ClinVar

In 5 Mennonite patients with autosomal recessive intellectual developmental disorder-34 with variant lissencephaly (MRT34; 614499), Puffenberger et al. (2012) identified a homozygous 382G-C transversion in the CRADD gene, resulting in a gly128-to-arg (G128R) substitution in a highly conserved residue in the CRADD death domain. The mutation was found by homozygosity mapping followed by exome sequencing. Seven heterozygous carriers of this mutation were found among 203 Mennonite control samples, yielding a population-specific allele frequency of 1.72%. (Puffenberger (2012) stated that the correct population-specific allele frequency data appear in Table 4; corresponding data in the text are incorrect.) Overexpression of mutant murine Cradd with the G128R mutation showed normal protein localization to the nucleus and cytoplasm. However, when co-overexpressed with wildtype Pidd (605247), mutant G128R Cradd formed large cytoplasmic aggregates with a relative loss of Cradd expression in the nucleus. The findings suggested that the G128R mutation alters 1 of the interaction surfaces of the CRADD death domain to decrease affinity for the PIDD death domain.

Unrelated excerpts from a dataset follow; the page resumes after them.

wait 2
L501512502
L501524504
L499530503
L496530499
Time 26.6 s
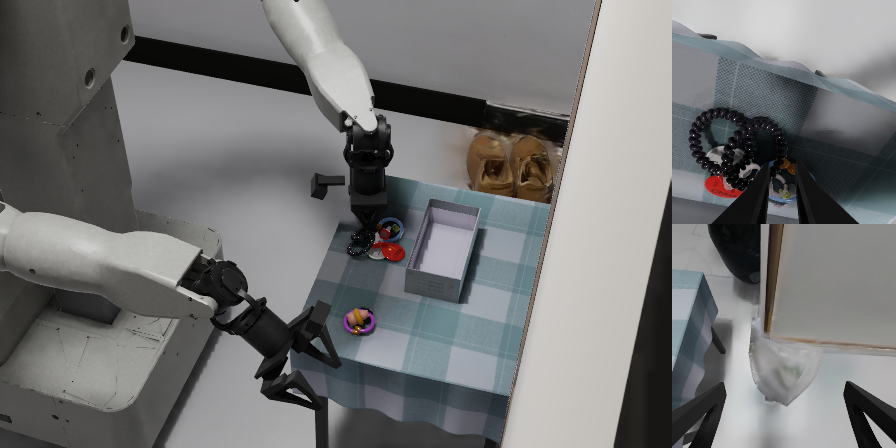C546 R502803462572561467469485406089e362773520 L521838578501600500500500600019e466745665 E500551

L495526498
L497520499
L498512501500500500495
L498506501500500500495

In 2 Mennonite sisters (family LR04-101) with MRT34 with thin lissencephaly, Di Donato et al. (2016) identified homozygosity for the same c.382G-C transversion (rs387906861) in the CRADD gene that had been identified in a Mennonite family (LR15-293) by Puffenberger et al. (2012). The mutation, which was found by whole-exome sequencing, was present at a low frequency in the ExAC database (0.000008).